Thank you very much, and kind regards.
This article is comprehensive, logically organized, and contains valuable information on the methodology for CubeSat debris collision avoidance based on its active Attitude Determination and Control Systems (ADCS) system. The authors did excellent research on investigating the development of a methodology to avoid predicted high probability collisions with space debris, in the context of CubeSats in low-earth orbits, through the reaction wheel of their ADCS system. The authors demonstrated that the minimum deviation of 7% and a maximum deviation of 106% in the Vertical Distance Difference (VDD), along with a minimum of 68% and a maximum of 1045% in the Horizontal Distance Difference (HDD), all concerning the notification threshold. The authors should provide discussions on how to reduce both maximum and minimum deviations of both HDD and VDD to gain a better understanding of the subject. The submitted manuscript has significant scientific insights and the conclusions are soundly supported by the experimental data. Therefore, the manuscript requires minor revisions before being accepted in the well-circulated journal, Applied Sciences, in the current form.
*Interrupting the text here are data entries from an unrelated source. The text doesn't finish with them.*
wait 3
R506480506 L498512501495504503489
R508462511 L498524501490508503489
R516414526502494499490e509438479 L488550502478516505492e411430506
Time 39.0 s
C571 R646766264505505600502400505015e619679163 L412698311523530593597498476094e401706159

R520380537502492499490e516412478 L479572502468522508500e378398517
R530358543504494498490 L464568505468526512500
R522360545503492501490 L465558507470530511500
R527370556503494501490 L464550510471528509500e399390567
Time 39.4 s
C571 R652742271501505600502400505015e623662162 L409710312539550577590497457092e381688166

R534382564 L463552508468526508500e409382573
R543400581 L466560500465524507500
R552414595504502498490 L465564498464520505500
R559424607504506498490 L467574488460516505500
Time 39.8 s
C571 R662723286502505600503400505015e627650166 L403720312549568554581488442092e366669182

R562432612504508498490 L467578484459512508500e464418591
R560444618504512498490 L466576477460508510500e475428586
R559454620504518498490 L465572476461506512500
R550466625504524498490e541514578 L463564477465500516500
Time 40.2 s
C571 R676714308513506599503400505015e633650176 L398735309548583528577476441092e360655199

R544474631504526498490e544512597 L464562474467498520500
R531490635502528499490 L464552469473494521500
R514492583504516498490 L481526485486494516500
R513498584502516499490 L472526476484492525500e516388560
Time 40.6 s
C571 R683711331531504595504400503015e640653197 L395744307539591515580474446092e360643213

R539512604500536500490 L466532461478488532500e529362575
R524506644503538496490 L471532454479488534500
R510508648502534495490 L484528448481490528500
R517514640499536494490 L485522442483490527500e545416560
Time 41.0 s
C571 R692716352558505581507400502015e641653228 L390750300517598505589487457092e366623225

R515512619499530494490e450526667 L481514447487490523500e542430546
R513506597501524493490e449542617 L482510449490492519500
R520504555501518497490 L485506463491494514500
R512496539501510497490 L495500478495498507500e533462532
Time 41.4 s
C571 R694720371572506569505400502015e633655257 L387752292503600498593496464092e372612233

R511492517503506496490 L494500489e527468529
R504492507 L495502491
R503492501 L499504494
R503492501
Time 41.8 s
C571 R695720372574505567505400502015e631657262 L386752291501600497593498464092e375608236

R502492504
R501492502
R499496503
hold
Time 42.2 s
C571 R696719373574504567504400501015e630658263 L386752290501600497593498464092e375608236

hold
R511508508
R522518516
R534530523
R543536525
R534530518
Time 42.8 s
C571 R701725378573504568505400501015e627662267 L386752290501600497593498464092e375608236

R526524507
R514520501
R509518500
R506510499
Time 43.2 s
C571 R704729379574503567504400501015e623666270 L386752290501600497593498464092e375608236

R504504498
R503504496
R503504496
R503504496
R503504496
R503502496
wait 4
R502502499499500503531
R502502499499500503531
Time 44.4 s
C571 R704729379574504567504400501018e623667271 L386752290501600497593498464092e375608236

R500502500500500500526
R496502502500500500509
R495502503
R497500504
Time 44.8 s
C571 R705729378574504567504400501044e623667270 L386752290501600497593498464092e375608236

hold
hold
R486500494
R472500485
A more comprehensive discussion was added at the end of the discussion section, explaining the physical sense of the results, beyond the percentages obtained. Please, find the modifications below:
Interpreting Figure 11 and according to equation (1), drag acceleration is proportional to the atmosphere density and the velocity squared. So, as altitude decreases, atmosphere density increases, so drag acceleration is higher, making the vehicle to reduce its velocity faster. Also, the effect of velocity in drag acceleration is more relevant. It is well known, that the lower the circular orbit, the higher the orbital velocity, so increasing the velocity when moving to a lower orbit, has a higher effect on the drag acceleration, making the vehicle to reduce its velocity even faster. So, the tendency that we can appreciate in Figure 11 makes perfect sense, due to the addition of both effects, increase in atmospheric air density and orbital velocity. So, we can conclude that each maneuver analyzed increases HDD and VDD as the altitude decreases, and the increment is exponential due to the variation of the air density and the velocity squared.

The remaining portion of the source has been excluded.